31.05.2012

Coup de sifflet raciste dans le foot?


La réponse est non, selon une étude menée par le Département de psychologie de l’Université de Fribourg auprès d’un panel d’arbitres, de joueurs et de fans. Appelés à jouer les arbitres, ils ont dû juger de l’existence et de la gravité de fautes en visionnant des séquences ambiguës, confrontant des joueurs noirs et des joueurs blancs. Si les résultats indiquent bien une différenciation entre les deux, on ne peut pas parler d’un racisme explicite.


Photo: Thinkstock

On se souvient de la saison 2006 de Samuel Eto’o, attaquant de Barcelone. A peine touche-t-il le ballon qu’insultes racistes et projectiles fusent depuis le public. Décidé à abandonner le terrain, c’est entouré de ses coéquipiers qu’il termine un match victorieux et qu’il quitte le stade en adressant le V de victoire à la foule. Victoire sur le racisme et la bêtise humaine. Alors, pas de discrimination dans le foot, vraiment?
Le travail de recherche mené en collaboration par Pascal Wagner-Egger et Pascal Gygax, tous deux lecteurs au Département de psychologie, et Farfalla Ribordy, assistante diplômée au Département de médecine, a montré que les individus appelés à juger des fautes équivoques entre joueurs noirs et joueurs blancs font preuve d’une certaine différenciation, mais pas de racisme franc. Il semble donc que le racisme explicite vis-à-vis de certaines catégories de joueurs soit plus le fait d’une réaction de masse que celui d’un jugement individuel.

Différenciations nuancées

Un panel de 82 participants s’est vu soumettre une série de 64 séquences de jeu, présentant une action de jeu à la fois réaliste et ambiguë mettant en confrontation deux joueurs, de couleur de peau noire ou blanche. Ces séquences ont été montées à l’aide d’un jeu de console vidéo. Les participants pensaient que l’étude examinait la façon dont ils perçoivent les tacles en football. Dans un premier temps, chaque participant devait juger, très rapidement, s’il y avait faute ou non et, dans un second temps, estimer la gravité de cette faute sur une échelle de 1 à 4.
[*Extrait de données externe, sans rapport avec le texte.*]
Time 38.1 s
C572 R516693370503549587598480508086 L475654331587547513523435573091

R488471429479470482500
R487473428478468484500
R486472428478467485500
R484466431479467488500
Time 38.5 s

Le premier résultat montre que les gens identifient plus de fautes lorsque les situations confrontent deux joueurs d’une même ethnie. «Nous avons interprété cela comme un principe de précaution, les participants "sifflent" peut-être moins de fautes dans les situations interethniques afin d’éviter les conflits», explique Pascal Wagner-Egger. Le second résultat montre, quant à lui, que les personnes testées signalent plus rapidement une faute émanant d’un agresseur noir, surtout lorsque la victime est blanche. «Ceci pourrait être interprété comme une différenciation à l’encontre des joueurs noirs, ajoute le chercheur. Mais ce résultat est nuancé par le fait que la troisième mesure montre que les fautes dues à un agresseur blanc sont généralement jugées plus graves que les autres». Selon Pascal Gygax, ces résultats nuancés sont difficiles à interpréter: est-ce de l’antiracisme qui émerge dans un second temps, du politiquement correct ou une forme de compensation?
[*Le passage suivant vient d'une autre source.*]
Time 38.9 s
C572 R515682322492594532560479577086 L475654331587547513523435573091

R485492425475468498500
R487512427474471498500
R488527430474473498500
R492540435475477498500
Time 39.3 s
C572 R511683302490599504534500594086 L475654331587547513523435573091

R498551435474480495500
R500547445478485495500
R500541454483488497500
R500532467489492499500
Les résultats de ce travail ont été présentés à l’Association Suisse de Football (ASF) notamment et pourraient servir de base à des séances de coaching. Cette étude a été financée par la Commission fédérale du Sport. Le groupe de recherche tente aujourd’hui d’obtenir de nouveaux financements afin d’affiner ces résultats, d’étudier certains facteurs influents, comme les réactions du public, et bien sûr de trouver des moyens de pallier à ces différenciations.